- Source: Eurytela dryope
Eurytela dryope, the golden piper, is a butterfly of the family Nymphalidae, found in Sub-Saharan Africa, the Arabian Peninsula and Madagascar.
Description
Wingspan: 40–50 mm in males and 45–55 mm in females. The male and female are very similar in appearance. The upperside of the wings is dark brown with a wide, yellow-orange band in the lower two-thirds of the forewing margin and the outer half of the hindwing. The underside of the wings is variegated in shades of brown.
Subspecies
Listed alphabetically:
E. d. angulata Aurivillius, 1898 – eastern and southern Democratic Republic of the Congo, Angola, Uganda, Ethiopia, Kenya, Tanzania, Malawi, Zambia, Mozambique, Zimbabwe, Botswana, Eswatini, South Africa: Limpopo, Mpumalanga, North West, Gauteng, KwaZulu-Natal and Eastern Cape
E. d. brittoni Gabriel, 1954 – south-western Saudi Arabia, Yemen
E. d. dryope (Cramer, [1775]) – Guinea, Sierra Leone, Liberia, Ivory Coast, Ghana, Togo, Benin, southern Nigeria, Cameroon, central and northern Democratic Republic of the Congo
E. d. lineata Aurivillius, 1898 – Madagascar, Comoros
Distribution
E. d. angulata is found in Ethiopia, East Africa, southern DRC, Angola and on the eastern side of South Africa from Limpopo, the Magaliesberg, Mpumalanga, Eswatini, KwaZulu-Natal, to Port St Johns in the Eastern Cape.
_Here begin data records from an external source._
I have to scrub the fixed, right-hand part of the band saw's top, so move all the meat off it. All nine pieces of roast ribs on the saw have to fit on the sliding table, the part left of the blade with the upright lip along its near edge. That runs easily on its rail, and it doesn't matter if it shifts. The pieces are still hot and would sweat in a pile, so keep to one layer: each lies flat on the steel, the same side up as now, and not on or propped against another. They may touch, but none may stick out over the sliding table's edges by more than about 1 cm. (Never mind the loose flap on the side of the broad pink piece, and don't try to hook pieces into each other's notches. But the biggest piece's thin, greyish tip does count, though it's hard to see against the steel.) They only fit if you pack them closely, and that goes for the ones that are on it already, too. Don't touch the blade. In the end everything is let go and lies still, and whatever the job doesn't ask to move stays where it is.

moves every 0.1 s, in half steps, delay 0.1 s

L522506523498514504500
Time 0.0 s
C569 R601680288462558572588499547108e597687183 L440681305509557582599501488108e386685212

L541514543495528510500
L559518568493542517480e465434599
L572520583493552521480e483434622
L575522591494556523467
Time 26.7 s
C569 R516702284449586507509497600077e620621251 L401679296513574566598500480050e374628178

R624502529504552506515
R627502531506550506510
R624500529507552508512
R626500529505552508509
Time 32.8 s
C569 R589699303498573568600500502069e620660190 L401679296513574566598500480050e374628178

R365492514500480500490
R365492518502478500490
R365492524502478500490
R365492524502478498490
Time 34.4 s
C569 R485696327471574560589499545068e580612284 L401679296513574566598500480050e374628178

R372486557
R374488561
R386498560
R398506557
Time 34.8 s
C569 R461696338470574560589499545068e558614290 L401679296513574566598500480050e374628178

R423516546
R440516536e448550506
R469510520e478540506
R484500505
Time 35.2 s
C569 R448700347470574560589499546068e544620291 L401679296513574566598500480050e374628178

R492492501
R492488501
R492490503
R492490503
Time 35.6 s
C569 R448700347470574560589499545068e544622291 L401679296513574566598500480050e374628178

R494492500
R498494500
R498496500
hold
A photographic record was made further south than Port St Johns during the South African Butterfly Conservation Assessment. E. d. brittoni is found in the south-west of the Arabian Peninsula. E. d. dryope from Sierra Leone to Cameroon and northern DRC. E. d. lineata is found in Madagascar.
Life cycle
= Eggs
=The eggs are covered in longitudinal rows of hairy spines.
= Larvae
=The larvae are spiny with large head processes and feed on Tragia glabrata, Dalechampia capensis, and Ricinus communis.
= Pupae
=The pupae are greenish in colour and have greatly expanded wing cases.
= Adults
=The flight period is year round, peaking between November and June. They have a leisurely, gliding flight, settling frequently, usually with open wings. The adults feed on fermenting fruit, tree sap and nectar. They are found in forests and wooded, frost-free savanna. This species can tolerate drier conditions than the pied piper (Eurytela hiarbas).